Allouch, nuevamente, ha leído y coincidido con Oé, por eso nos dice y remarca al finalizar la conferencia de aquel mes de julio de 1995 que no es posible responder a esa pregunta porque no hay quien pueda enseñar cómo sobrevivir a la locura, que más bien se trata de avanzar en la propia pregunta  tal como lo hace el personaje de Oé.

Cito a Allouch:

En términos lacanianos se puede decir que no hay ninguna razón para que nadie se ponga en posición de dar respuesta a esta pregunta y el no poder responder a ella, es decir al recusar que pueda haber una enseñanza sobre cómo sobrevivir a nuestra propia locura, es diciendo que para eso no hay ninguna enseñanza que sea válida.

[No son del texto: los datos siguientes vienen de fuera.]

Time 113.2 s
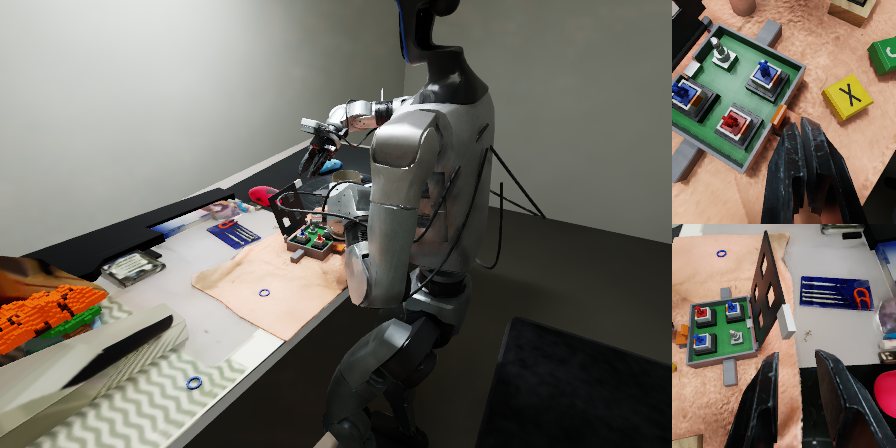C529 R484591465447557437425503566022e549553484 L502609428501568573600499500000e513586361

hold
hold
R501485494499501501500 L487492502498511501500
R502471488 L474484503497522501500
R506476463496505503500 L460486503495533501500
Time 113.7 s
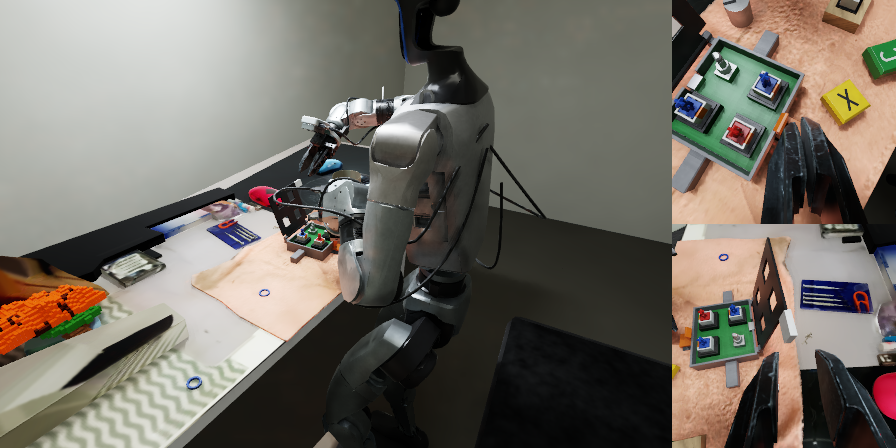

Al hacer esto, aquel que se plantea la pregunta o la demanda, puede avanzar en su propia pregunta, es decir, darse cuenta que se plantea en él, a propósito, que no hay más que una respuesta particular.  (Allouch, 1995, p.85)

Y por si fuera poco en la Erótica, redactada en una breve nota a pie, propone una apuesta canónica que es un reto para los psicoanalistas: “La muerte de Freud y la de Lacan no le plantean al analista la cuestión de lo que recibe de Freud y de Lacan; lo incitan a determinar lo que va a poner de él en sus tumbas para que ellos sean los muertos que son y él sea, por esto, a su vez, el seguidor que es”. (Allouch, [1995] 1996, p. 14)

¿Habrá algo más que agregar a esta propuesta a la luz de considerar lo que Jean Allouch mismo hizo en ese sentido con su vasta obra, sus actos de enseñanza y su oficio de analista?

O sea, con su vida toda como doliente/gozante? ¡Ah, qué delicia el mole!


[1]Las cursivas son mías. 

[2]Mole: Una palabra náhuatl, molli o mulli, designa genéricamente las salsas, guisos y potajes. El mole, tal como se conoce ahora en México, vino después de la colonia española como un producto del mestizaje. El mole poblano, originario de un convento de la ciudad de Puebla, se considera el rey de esta salsa y lleva chiles variados, tortilla de maíz, chocolate, almendras, cacahuates y especias variadas. El que le sigue en celebridad es el mole de Oaxaca, el llamado mole negro. También son muy apreciados tanto el verde como el mole blanco que se elaboran en distintas regiones del país.  

[3]Los rituales y festividades del 1 y 2 de noviembre en México tienen lugar como expresión del mestizaje entre las creencias prehispánicas dirigidas a ayudar al pasaje afortunado de los difuntos en su viaje al inframundo o Mictlán, con algunas creencias religiosas heredadas de la conquista. Tienen como objeto festejar y recordar a quienes ya partieron ofrendándoles las comidas y bebidas que les gustaban acompañadas por altares de flores, velas y otras coloridas ofrendas.       

[4]Las cursivas son mías.   


Referencias bibliográficas

– Allouch, J. [1995] (1996), Erótica del duelo en el tiempo de la muerte seca, Buenos Aires, Argentina, Editorial Edelp. 

– Allouch, J. (1995), Conferencia: “Enséñame a dejar atrás mi locura” (Costa Rica, 1995).In$cribir el psicoanálisis. Año 3, Nro. 5. Enero-Julio. Costa Rica, 1996. Asociación Costarricense para la Investigación y el Estudio del Psicoanálisis (ACIEPs). 

– Auden, W.H. and Isherwood, C. (1939), Journey to a War, London, Faber & Faber.    

– Bernard, Th. [1978] (1984), El imitador de voces, Madrid, España, Alfaguara. 

– Erasmo de Rotterdam, [1511] (2011), Elogio de la locura o Encomio de la estulticia,  Barcelona, España, Editorial Austral. 

– Oé, K. [1966] (1998), Dinos cómo sobrevivir a nuestra locura, Barcelona, España, Editorial Anagrama.